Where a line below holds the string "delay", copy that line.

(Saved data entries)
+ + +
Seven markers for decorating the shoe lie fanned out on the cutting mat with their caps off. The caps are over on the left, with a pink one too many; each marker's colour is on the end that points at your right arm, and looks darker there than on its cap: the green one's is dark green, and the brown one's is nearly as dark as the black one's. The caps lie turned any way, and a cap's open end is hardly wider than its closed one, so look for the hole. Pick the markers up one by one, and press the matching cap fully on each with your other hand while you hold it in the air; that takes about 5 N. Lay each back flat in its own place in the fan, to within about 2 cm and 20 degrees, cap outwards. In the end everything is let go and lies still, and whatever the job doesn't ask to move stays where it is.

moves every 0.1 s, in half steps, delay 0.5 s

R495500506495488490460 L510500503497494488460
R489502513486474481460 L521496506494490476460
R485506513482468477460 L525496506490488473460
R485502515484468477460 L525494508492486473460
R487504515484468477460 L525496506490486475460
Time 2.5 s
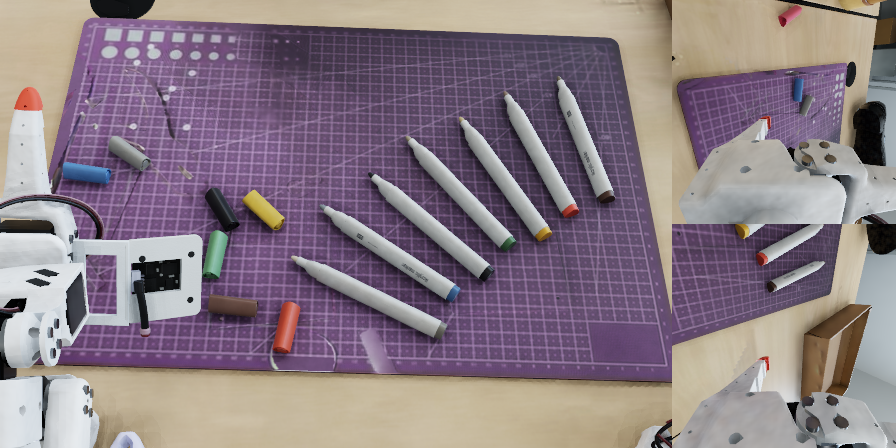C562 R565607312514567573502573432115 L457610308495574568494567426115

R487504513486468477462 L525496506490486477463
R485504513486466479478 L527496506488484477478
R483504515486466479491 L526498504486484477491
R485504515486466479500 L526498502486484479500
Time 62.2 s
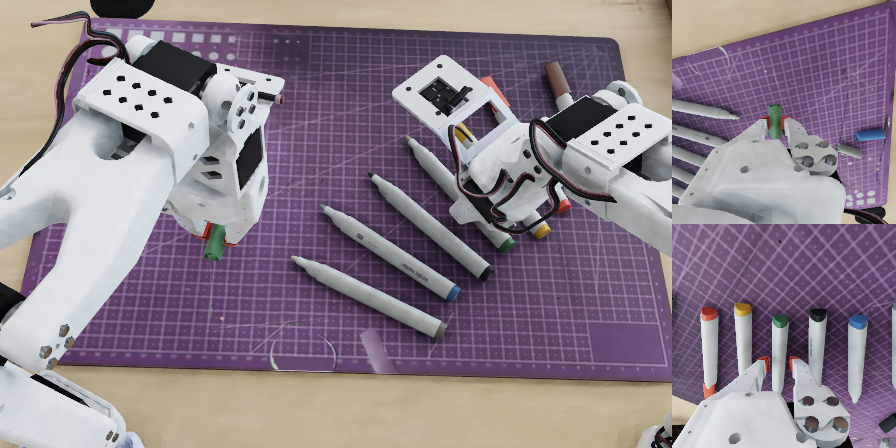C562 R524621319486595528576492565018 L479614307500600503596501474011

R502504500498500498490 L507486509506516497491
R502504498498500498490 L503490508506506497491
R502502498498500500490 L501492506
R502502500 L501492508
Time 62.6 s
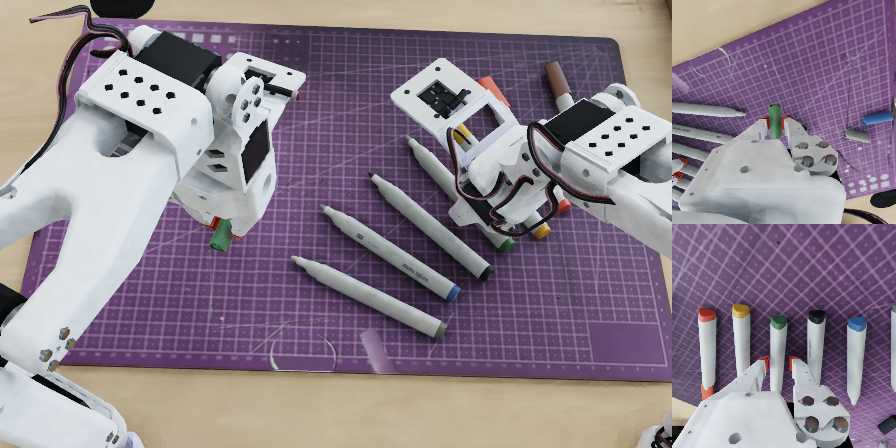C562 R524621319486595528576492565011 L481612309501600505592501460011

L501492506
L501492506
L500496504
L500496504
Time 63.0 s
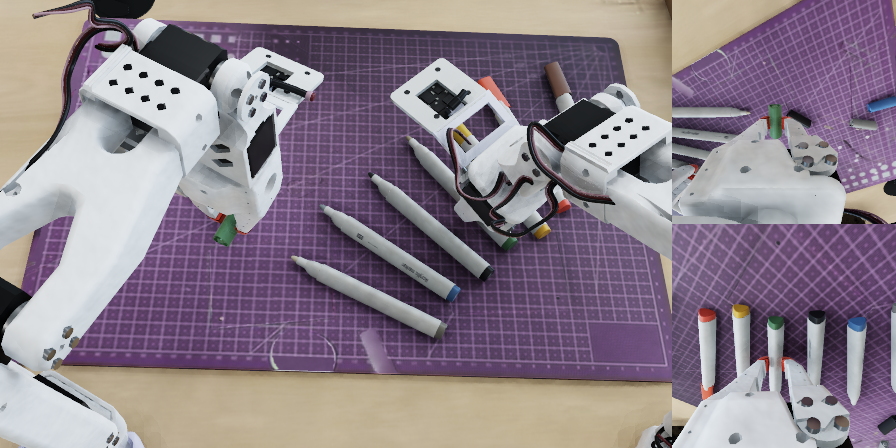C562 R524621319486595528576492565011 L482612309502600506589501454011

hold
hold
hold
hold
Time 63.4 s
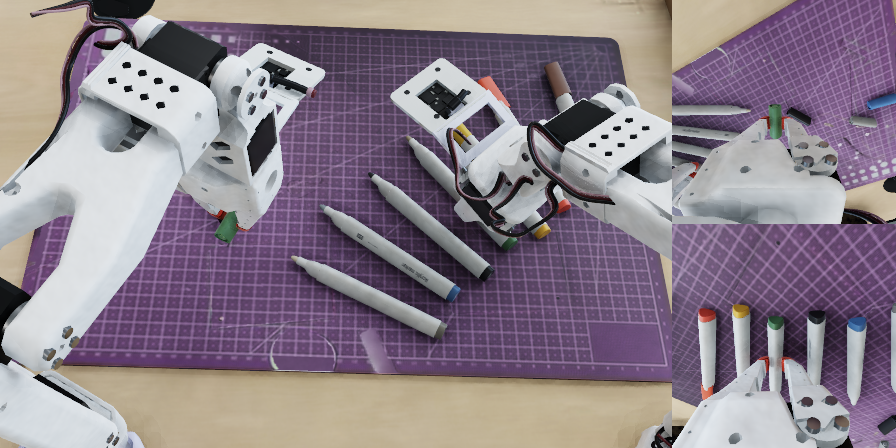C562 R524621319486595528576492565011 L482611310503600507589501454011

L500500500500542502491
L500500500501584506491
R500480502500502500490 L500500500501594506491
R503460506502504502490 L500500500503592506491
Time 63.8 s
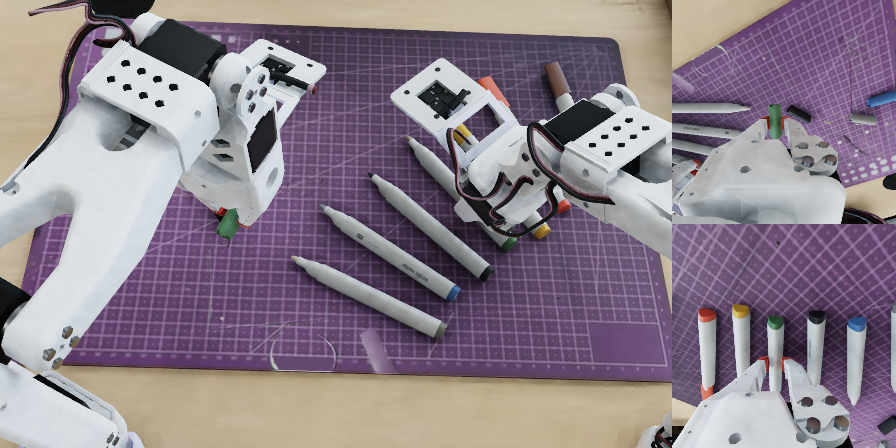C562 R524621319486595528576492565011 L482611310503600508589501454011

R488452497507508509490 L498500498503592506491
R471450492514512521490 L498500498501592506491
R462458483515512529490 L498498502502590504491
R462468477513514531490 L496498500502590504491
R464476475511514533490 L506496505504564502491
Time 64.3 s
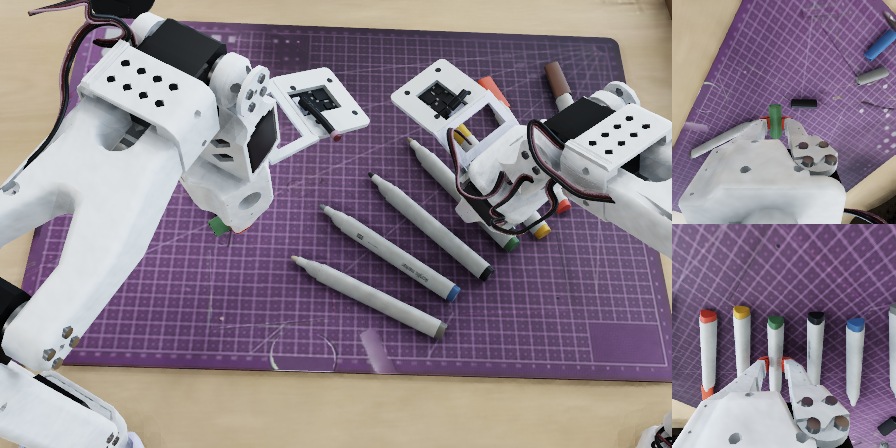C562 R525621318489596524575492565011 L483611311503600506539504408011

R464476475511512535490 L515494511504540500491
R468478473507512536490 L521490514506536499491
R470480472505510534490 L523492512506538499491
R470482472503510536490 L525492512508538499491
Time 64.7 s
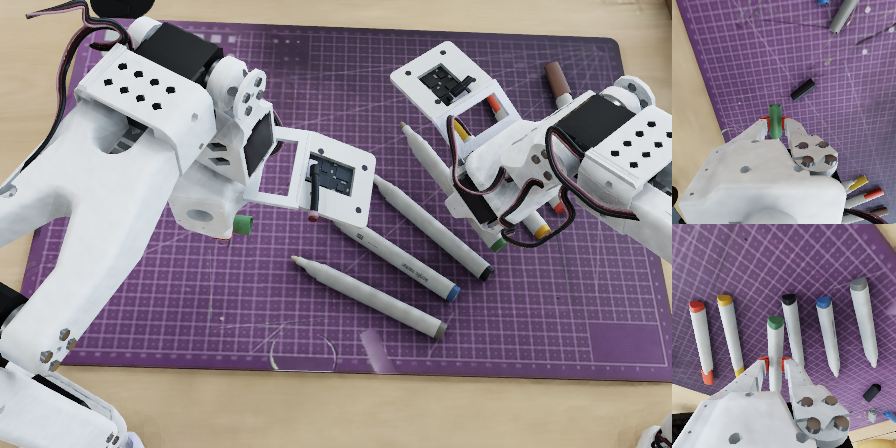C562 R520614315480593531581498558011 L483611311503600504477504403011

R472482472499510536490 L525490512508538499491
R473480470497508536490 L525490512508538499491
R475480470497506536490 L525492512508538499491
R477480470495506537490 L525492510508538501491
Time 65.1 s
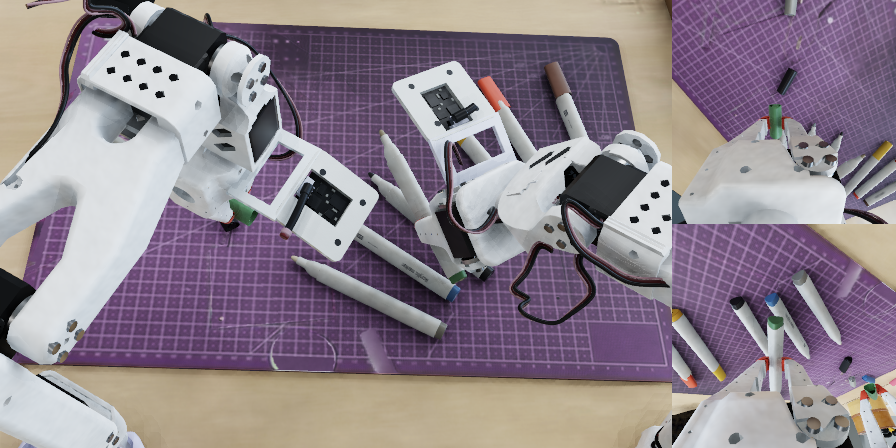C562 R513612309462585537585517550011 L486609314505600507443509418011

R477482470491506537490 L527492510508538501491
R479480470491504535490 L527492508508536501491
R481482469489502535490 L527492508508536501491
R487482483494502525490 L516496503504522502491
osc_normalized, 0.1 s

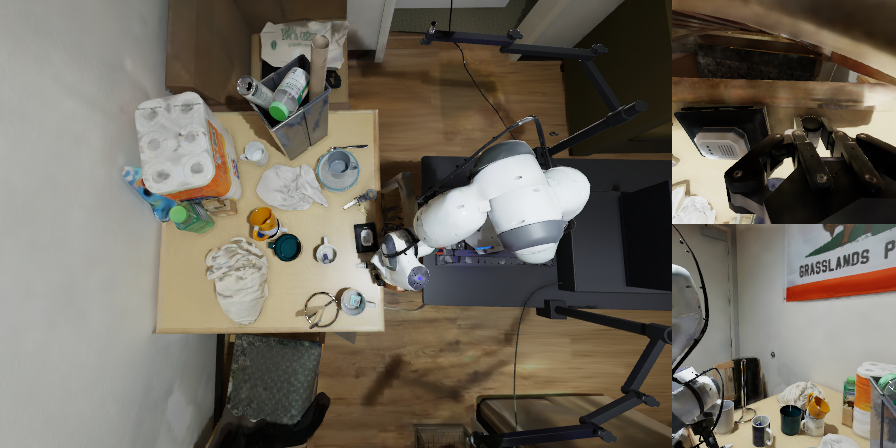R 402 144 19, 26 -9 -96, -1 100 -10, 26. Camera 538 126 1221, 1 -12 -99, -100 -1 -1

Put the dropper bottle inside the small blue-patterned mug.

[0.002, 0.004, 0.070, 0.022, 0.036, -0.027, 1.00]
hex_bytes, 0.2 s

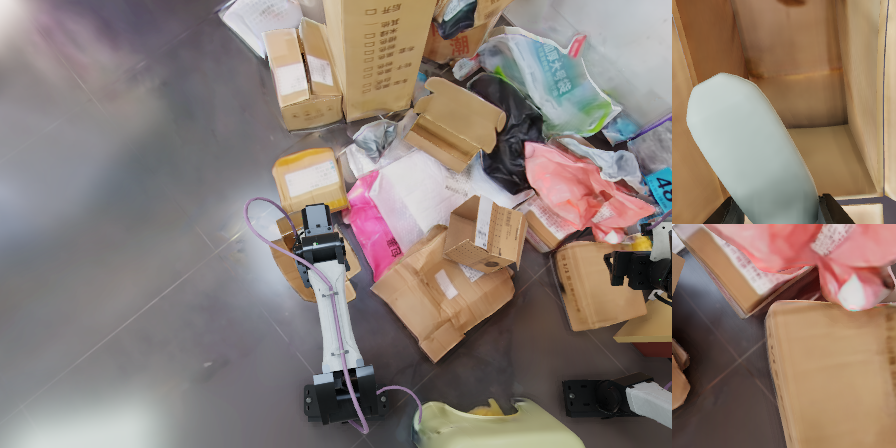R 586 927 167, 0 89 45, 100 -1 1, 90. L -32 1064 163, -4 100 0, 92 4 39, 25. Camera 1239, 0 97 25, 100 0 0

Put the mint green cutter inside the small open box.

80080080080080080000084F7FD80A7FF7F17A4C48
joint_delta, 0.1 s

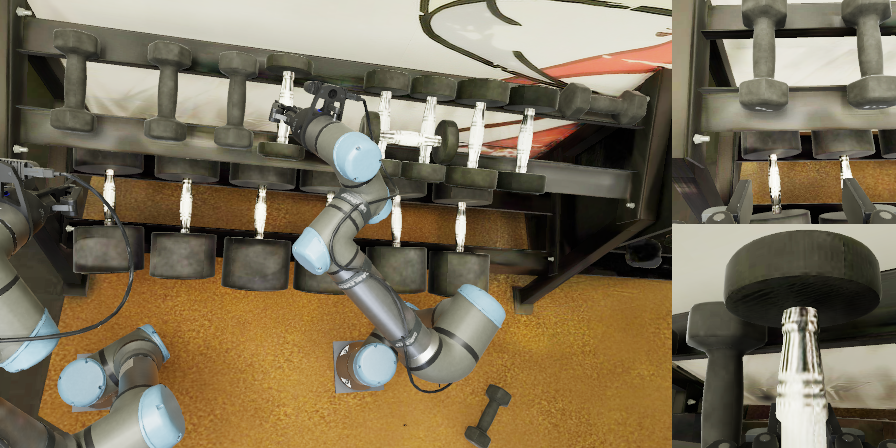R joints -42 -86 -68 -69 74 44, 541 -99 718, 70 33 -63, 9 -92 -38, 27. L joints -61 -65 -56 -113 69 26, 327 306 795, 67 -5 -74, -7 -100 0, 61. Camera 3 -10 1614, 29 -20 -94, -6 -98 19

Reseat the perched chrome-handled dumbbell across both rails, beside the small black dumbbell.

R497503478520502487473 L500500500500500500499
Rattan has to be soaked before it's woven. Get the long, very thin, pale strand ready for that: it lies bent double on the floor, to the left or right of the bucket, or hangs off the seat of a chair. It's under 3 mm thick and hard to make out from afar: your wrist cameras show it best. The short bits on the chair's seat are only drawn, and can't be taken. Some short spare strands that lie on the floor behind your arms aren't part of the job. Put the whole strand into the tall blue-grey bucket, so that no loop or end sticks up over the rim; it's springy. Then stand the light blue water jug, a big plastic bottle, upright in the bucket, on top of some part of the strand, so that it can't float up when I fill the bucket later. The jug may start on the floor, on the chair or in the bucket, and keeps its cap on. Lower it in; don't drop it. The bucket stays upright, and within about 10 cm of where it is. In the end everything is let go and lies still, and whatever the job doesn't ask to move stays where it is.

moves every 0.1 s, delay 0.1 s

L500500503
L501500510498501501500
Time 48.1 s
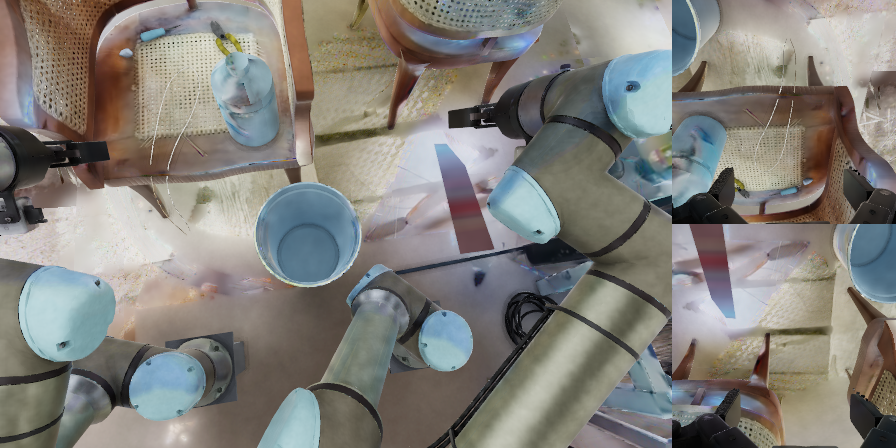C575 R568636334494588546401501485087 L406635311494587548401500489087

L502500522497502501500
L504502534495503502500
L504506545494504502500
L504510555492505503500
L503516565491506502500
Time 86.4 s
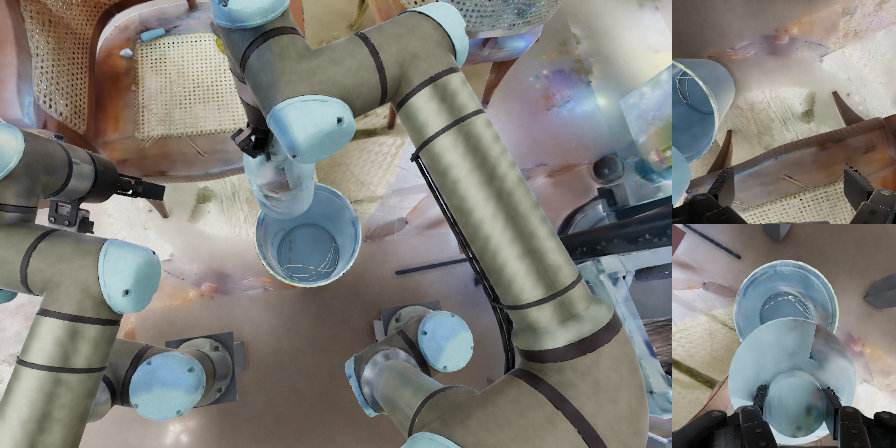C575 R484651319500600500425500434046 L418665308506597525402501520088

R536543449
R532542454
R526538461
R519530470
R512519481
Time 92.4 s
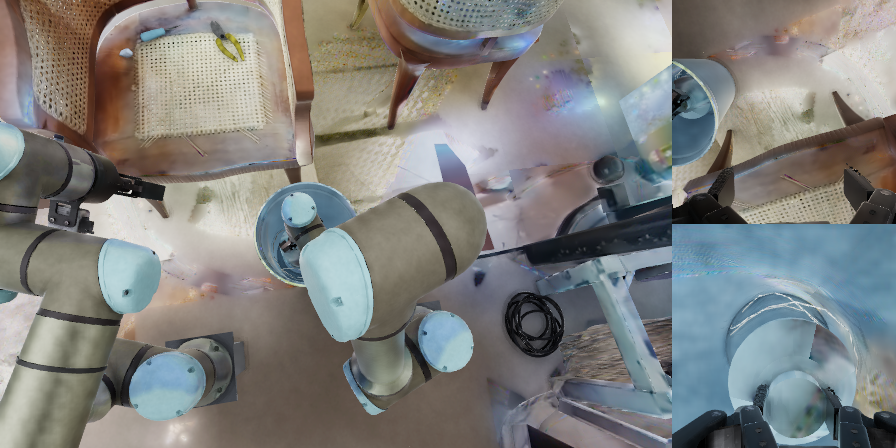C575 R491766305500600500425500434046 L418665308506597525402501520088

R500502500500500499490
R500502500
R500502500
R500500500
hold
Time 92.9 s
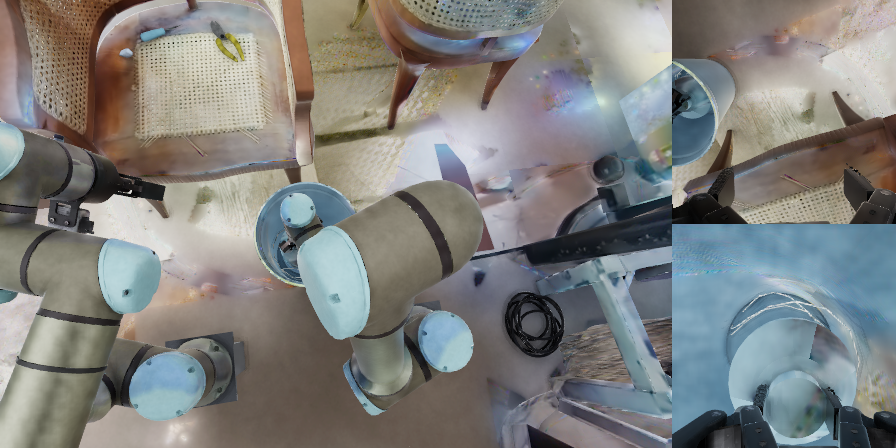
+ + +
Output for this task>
moves every 0.1 s, in half steps, delay 0.5 s
moves every 0.1 s, delay 0.1 s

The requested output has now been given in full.